Samani (様似町, Samani-chō) is a town located in Hidaka Subprefecture, Hokkaidō, Japan. As of 31 January 2026, the town had an estimated population of 3,668 in 1995 households, and a population density of 10 people per km^{2}. The total area of the town is 364.30 km2.

==Geography==
Samani is located in southern Hokkaido, in the southern coastal area of the Hidaka Subprefecture. The Hidaka Mountains stretching from the north, along with Mount Apoi, Lake Horoman, and the surrounding area of the Horoman Japanese White Pine, are designated as part of the Hidakasanmyaku-Erimo-Tokachi National Park. In the southern part of town, the mountain ranges approach the Pacific Ocean. Hidaka Yabakei Gorge, located between Fuyushima and Horoman, is particularly known for its scenic beauty and steep paths. The Shamani Mountain Trail was opened during the Edo period. The coastal area, including Hidaka Yabakei Gorge, is also designated as part of the Hidakasanmyaku-Erimo-Tokachi National Park.
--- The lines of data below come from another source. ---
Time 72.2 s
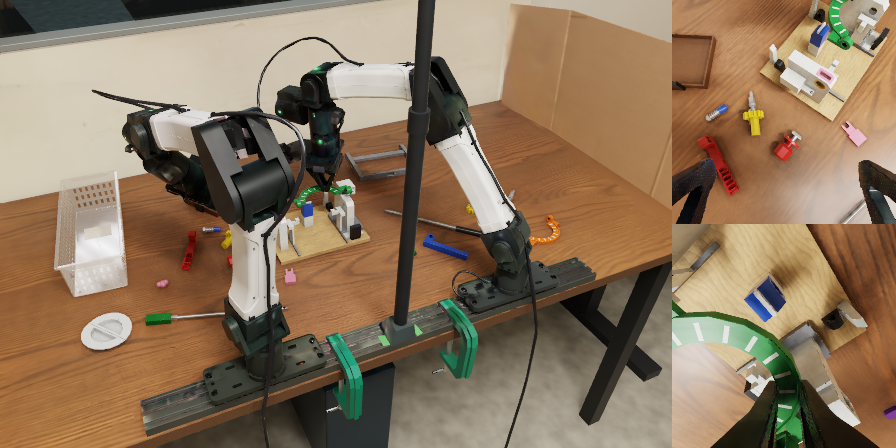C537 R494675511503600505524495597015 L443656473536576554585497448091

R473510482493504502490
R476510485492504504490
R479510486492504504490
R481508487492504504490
===Neighboring municipalities===
- Urakawa
- Erimo
- Hiroo

===Climate===
Samani has a humid continental climate (Köppen Dfb) with warm summers and cold winters. With an alternate definition, using the −3 °C (27 °F) isotherm, Samani falls in the rare oceanic climate (Cfb) of the east coast of the continents due to the warm Kuroshio current. Owing to its slightly more southerly latitude, easterly aspect and location on the sea, snowfall is much lighter than in the major cities of western Hokkaido. Precipitation in heaviest in the summer months when remnant typhoons may approach. Year-round sunshine, although less than in the Tokachi Plain, is also higher than western Hokkaido.

===Demographics===
Per Japanese census data, the population of Samani has declined in recent decades.

==History==
The indigenous Ainu people have lived in this area since ancient times, and ruins from their Jomon period ancestors have been excavated throughout the town. During the Edo period (around 1600), large numbers of Japanese people began moving to the area to mine gold dust. Samani was proclaimed a village in 1906 under the second-class town and village system. It was raised to town status in 1952.

==Government==
Samani has a mayor-council form of government with a directly elected mayor and a unicameral town council of ten members. Samani, as part of Hidaka Subprefecture, contributes two members to the Hokkaidō Prefectural Assembly. In terms of national politics, the town is part of the Hokkaidō 9th district of the lower house of the Diet of Japan.

== Economy ==
The local economy is dominated by commercial fishing, with four fishing ports (Utoma, Samani, Fuyushima, and Asahi) and two fisheries cooperative branches (Hidaka Central Fisheries Cooperative Samani Branch and Erimo Fisheries Cooperative Fuyushima Branch). The town's fishing grounds, home to a wide variety of fish species, are influenced by the warm (Tsugaru current) and cold (Kuril current) that flow through the foreshore. In addition to salmon, trout, and cod, the town also produces a wide variety of seafood, including octopus, sea urchin, whelks, and kelp. In addition, field crops, rice cultivation, dairy farming, livestock farming, and horse farming are also practiced.

==Education==
Samani has one public elementary school and one public middle school operated by the town. The town's public high school closed in 2014.

== Transportation ==
Samani was served by the JR Hokkaido Hidaka Main Line. However, no trains have operated between and since January 2015, due to storm damage. Plans to restore this section of the line have been abandoned, due to declining passenger numbers and very high maintenance costs, and the section was officially closed on 1 April 2021, and replaced by a bus service.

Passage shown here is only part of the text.